Tuesday, November 3, 2020

Finding Oneself Again. . .

 


So many memories. . .  I can scarcely believe that five years has passed since Cooking for Adventurers hit the press.  Now that I'm finally finding the time to work on Cat Hair in the Coffee Maker, I seem to have that old feeling, again. It's been so long since I've found the time to write anything meaningful that I'd almost forgotten what it meant to me. The simple act of putting written word to the page has, for as long as I can remember, been my chosen method of communication. It is, for lack of better terminology, the chief expression of my soul.

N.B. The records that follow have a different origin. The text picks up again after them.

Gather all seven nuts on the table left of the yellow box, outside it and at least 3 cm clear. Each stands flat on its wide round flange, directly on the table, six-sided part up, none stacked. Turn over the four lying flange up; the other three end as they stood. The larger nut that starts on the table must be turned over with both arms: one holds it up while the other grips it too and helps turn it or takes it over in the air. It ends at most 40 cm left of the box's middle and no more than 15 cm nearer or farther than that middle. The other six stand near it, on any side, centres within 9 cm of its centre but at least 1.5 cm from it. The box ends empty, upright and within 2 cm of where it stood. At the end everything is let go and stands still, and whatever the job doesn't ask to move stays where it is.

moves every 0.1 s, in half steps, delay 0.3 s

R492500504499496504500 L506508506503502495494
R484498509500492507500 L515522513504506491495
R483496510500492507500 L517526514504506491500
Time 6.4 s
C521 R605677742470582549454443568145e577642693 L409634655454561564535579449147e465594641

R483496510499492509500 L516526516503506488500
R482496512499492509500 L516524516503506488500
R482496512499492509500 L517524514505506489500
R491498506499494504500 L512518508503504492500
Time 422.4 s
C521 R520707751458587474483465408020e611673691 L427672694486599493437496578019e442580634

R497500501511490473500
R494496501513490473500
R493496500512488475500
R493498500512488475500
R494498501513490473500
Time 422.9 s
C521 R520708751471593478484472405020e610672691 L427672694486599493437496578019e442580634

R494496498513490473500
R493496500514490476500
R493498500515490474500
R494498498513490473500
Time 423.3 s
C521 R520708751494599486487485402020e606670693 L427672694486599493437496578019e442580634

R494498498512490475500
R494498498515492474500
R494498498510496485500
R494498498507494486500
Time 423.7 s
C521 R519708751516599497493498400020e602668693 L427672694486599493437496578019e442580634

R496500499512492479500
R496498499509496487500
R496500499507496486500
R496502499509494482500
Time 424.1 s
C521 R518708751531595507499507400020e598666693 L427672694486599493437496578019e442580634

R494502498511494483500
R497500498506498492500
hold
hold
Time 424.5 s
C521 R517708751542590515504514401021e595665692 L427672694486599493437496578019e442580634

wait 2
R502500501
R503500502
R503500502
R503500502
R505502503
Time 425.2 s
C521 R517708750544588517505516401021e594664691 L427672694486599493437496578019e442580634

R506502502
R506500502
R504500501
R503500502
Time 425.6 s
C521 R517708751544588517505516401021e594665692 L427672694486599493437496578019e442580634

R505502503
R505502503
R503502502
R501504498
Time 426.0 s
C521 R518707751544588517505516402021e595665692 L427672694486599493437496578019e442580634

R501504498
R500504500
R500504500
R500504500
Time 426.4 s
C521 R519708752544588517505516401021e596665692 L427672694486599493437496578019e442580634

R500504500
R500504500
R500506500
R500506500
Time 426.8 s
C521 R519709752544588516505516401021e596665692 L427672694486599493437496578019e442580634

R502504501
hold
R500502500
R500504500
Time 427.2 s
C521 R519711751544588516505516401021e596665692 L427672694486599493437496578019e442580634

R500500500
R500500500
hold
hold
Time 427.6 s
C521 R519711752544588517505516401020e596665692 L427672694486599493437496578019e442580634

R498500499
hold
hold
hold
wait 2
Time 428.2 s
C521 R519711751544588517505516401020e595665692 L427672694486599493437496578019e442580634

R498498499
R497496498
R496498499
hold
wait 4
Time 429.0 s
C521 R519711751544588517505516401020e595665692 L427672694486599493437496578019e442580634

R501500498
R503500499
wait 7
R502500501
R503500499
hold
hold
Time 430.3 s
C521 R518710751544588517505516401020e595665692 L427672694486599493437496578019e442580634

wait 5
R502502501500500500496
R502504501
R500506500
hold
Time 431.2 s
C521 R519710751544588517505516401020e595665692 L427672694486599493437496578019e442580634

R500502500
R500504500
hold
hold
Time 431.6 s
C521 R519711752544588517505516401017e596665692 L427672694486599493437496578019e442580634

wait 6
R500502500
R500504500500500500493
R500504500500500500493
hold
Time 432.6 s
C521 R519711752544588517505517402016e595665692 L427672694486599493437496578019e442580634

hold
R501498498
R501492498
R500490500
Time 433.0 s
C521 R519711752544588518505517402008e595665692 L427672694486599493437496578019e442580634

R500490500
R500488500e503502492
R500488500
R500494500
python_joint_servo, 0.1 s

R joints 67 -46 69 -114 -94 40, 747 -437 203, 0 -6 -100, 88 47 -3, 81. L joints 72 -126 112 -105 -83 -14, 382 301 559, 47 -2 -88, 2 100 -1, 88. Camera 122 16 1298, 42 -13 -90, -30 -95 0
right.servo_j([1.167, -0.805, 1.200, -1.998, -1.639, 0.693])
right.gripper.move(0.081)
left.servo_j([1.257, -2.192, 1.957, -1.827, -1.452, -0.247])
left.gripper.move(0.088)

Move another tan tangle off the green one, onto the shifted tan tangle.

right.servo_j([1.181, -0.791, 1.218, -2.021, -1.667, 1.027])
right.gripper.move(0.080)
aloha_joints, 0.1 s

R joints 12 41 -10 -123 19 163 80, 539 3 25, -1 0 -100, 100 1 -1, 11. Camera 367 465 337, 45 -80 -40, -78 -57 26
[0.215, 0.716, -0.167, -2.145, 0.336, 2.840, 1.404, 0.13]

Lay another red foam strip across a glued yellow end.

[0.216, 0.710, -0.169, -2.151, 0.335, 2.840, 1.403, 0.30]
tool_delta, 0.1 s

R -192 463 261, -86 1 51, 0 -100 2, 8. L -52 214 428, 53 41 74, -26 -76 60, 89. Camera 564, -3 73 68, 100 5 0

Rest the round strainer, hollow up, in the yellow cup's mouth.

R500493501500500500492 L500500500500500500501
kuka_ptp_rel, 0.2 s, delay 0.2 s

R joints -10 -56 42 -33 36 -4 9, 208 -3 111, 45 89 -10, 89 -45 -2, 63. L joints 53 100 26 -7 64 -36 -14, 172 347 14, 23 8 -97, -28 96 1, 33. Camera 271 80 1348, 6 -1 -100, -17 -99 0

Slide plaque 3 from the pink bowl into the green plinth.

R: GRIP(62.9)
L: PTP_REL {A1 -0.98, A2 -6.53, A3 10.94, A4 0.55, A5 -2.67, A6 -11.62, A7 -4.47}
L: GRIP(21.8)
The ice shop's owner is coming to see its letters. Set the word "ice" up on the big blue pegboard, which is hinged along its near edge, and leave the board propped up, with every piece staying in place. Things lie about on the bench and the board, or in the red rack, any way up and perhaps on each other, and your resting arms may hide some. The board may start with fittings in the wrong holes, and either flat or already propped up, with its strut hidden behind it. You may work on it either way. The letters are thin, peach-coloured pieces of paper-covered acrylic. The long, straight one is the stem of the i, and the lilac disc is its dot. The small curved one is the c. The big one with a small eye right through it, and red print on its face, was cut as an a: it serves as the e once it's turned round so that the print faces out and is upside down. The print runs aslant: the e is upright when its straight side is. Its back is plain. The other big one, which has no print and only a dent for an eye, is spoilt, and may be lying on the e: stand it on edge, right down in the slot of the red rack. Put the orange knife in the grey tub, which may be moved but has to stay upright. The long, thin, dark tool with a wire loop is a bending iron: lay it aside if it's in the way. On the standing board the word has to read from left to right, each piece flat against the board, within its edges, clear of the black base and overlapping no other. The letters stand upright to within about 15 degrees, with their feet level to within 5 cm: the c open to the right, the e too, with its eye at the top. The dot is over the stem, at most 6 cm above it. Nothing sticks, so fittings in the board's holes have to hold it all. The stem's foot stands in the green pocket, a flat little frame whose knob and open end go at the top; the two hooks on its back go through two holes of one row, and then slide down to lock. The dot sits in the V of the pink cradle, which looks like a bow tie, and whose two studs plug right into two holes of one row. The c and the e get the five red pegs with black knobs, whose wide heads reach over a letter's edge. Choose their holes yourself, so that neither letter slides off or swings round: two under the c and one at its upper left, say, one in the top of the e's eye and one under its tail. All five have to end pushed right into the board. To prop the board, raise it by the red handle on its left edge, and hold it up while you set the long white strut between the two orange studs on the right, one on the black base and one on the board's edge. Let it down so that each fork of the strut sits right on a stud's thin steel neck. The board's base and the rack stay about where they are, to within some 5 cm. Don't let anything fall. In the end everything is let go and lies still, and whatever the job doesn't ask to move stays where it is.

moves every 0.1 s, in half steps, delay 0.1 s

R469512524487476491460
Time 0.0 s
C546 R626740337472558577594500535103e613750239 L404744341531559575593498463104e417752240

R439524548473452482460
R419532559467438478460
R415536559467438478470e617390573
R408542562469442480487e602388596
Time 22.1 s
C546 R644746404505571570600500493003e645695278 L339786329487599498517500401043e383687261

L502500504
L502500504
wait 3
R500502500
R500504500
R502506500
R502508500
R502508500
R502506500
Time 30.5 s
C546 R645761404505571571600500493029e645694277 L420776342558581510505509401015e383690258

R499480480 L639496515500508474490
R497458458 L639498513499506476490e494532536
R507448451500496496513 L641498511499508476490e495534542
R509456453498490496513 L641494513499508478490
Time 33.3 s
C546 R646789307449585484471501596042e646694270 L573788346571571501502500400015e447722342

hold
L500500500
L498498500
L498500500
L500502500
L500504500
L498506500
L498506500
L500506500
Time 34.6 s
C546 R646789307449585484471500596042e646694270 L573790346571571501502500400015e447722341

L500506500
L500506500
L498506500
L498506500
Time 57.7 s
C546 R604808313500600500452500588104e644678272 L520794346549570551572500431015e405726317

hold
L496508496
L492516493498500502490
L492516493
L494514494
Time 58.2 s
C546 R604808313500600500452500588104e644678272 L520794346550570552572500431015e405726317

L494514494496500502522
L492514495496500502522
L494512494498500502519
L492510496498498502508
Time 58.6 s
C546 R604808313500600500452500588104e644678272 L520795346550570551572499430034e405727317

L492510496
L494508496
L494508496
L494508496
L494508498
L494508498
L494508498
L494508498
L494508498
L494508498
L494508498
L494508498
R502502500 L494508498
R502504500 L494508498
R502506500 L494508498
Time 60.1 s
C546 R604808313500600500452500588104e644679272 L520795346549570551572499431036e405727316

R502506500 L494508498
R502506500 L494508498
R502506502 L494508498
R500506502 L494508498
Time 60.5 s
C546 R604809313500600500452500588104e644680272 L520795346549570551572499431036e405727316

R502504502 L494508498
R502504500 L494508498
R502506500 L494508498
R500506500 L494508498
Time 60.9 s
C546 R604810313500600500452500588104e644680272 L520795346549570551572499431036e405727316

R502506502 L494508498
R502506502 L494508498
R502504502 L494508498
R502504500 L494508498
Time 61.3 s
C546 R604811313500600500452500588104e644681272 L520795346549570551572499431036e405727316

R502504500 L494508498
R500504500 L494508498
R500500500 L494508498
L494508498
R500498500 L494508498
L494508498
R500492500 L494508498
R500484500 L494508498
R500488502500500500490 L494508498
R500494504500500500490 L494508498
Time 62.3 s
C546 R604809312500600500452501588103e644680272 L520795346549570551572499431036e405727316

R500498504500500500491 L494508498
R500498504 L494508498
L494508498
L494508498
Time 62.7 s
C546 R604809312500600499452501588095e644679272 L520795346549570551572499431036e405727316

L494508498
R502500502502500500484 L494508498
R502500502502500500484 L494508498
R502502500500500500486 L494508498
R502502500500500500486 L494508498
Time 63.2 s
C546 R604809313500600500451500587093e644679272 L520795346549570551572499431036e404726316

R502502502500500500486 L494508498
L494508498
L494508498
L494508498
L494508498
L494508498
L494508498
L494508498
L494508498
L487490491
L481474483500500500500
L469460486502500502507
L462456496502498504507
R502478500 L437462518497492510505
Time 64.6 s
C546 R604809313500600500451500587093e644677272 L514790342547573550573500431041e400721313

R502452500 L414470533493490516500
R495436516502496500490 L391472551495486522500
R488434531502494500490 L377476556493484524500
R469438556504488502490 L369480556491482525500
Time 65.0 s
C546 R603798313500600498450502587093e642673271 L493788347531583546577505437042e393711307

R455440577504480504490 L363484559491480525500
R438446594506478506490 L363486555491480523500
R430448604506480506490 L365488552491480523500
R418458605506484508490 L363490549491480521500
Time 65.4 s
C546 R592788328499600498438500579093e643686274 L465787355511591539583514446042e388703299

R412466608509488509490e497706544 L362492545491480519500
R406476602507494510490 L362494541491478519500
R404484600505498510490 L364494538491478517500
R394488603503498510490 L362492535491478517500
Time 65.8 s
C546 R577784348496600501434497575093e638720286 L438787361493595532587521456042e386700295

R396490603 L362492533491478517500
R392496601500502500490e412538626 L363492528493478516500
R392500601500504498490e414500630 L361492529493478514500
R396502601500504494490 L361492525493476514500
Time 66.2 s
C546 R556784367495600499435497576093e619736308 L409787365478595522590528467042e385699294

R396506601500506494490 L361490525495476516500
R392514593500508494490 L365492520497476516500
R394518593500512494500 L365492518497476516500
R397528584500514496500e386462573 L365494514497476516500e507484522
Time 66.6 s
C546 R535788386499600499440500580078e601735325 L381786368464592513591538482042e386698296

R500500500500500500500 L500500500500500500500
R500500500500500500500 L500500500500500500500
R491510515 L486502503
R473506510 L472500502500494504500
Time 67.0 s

By the time I had done any meaningful work to CfA, we had been living in our current home for nearly five years. Sure, I had been working on the book for a while before, but in short bursts of productivity--mostly organizing recipes and jotting down the odd thought or two as they randomly appeared in my brain. It wasn't until we got to this spot that everything finally started to gel into a stream of consciousness that would become the guide that I had wanted. I would spend my days off from work traveling about the parks and boreal forests of the area cooking in the wilderness and taking photos. Along the way, I even made a pretty nice hobo stove and alcohol burner, though its use never found its way into the book. Much of my free time was either spent working on its writing, or finding adventures to increase its depth.

And the stories!

I actually wish I had put more stories in CfA. Though I wrote it to sound more like a story book than an actual cookbook, giving depth to the recipes and methods through the experiences that birthed them gives relevance to the book's existence. Learning how to cook bacon from a roving band of backpackers is all well and good, but the memory of Travis and I warming ourselves in the steam from our campfire-baked potatoes always brings a smile. Perhaps in the next book, I'll tell the story of the picture on the cover, when we got ourselves a little deeper into the Porcupine Mountains than we had originally intended. I'll definitely tack in the story of how my dad and uncle went out frog gigging, and managed to shoot a boat.

We will actually be in a different house by the time I am ready to put the next book to press. We are in the process of remodeling it, room by room, to make it totally ours. Kim and I never got the chance to build the house we wanted, but this will be the next best thing. We've done a finished basement before, and some interior design, but nothing quite as encompassing as this. We didn't settle into our current house so much as a family, but more along the lines of an invading army. We have beaten it into something that suits our needs, with work done to the kitchen and bathroom mostly, but that was about it. Cat Hair in the Coffee Maker will include an entire chapter on the kitchen remodel, in the hopes that mistakes I make will help others in similar circumstances suffer a bit less.

This is, if you'll pardon the obvious pun, a new chapter for me. The last five years have been a roller coaster-- changing jobs, building a workshop, moving the workshop, the constant chaos of four kids moving through school, the oldest going to college and the second moving across the planet with the Army, issues with a publisher that could care less and of course, losing dad in 2019. I may have lost myself along the way. My mantra has always been "we are all adventurers". Somewhere, I lost myself in the work and had forgotten to look for that adventure. I still have two kids in the house, and a lot of opportunity ahead--who's with me?